2.21. Frame Row References (Row IDs)

In TQL variables are bound to a single row allowing a user to access that row during a query. Sometimes, though, a user may want a reference to a row to exist outside a query. xGT provides a row ID that is a handle to a row in a frame. The handle is unique across all the rows in all the frames in the system. Row IDs are available in both the TQL language as well as in the Python client. Paths, when returned by a query, are stored as a list of row IDs.

Like a variable, a row ID allows a user to access the data in the row and refer to the row in TQL queries. In a TQL query, variables and row IDs are treated identically and can be used the same ways. A row ID encodes both the frame and position (offset) of the row within that frame. The row IDs can be stored in frames, but only a query can create a frame with a column of row ID type. Row IDs can be stored in a different frame than the frame they point to. The column type for a row ID is ROWID or a list of type ROWID.

Results frames that contain row IDs are read-only. Existing data cannot be modified or deleted, and no more data can be added to these results frame either via TQL or Python commands. This does not prevent the creation of multiple result frames referring back to the same source frame.

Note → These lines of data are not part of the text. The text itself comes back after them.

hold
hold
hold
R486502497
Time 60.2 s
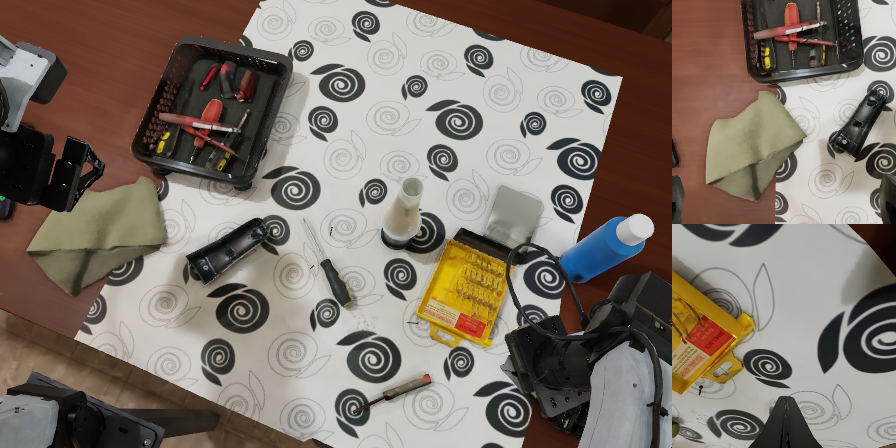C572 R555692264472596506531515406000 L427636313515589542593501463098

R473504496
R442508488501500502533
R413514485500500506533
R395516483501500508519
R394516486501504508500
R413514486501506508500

A simple query returning row IDs uses the TQL id() function:

MATCH (v0:Vertex)-[e:Edge]->(v1:Vertex)
RETURN id(v0) AS source_id, id(e) AS edge_id
INTO Results

In this case, the Results frame will have two columns each with a single row ID: one for the source vertex and a second one for the edge. The row IDs in the first result column all refer to the frame Vertex, while the row IDs in the second column all refer to the frame Edge. Note that the use of the id() function is required to prevent xGT from expanding the corresponding frame element into all its properties.

Another example of a query generating row IDs is returning a path variable:

MATCH p = (v0:SourceVertex)-[e:Edge]->(v1:TargetVertex)
INTO Results

In this case, the Results frame will have a single column named p that stores lists of row IDs corresponding to the three element paths that matched the specified pattern. Note that in this example, the row IDs in the first column correspond to elements in three different frames: SourceVertex, Edge and TargetVertex. xGT distinguishes strictly between row IDs originating from different frames.

Row IDs can also be constructed from a frame and either a row position or vertex key using the id() function. See Type Construction Functions for a detailed description.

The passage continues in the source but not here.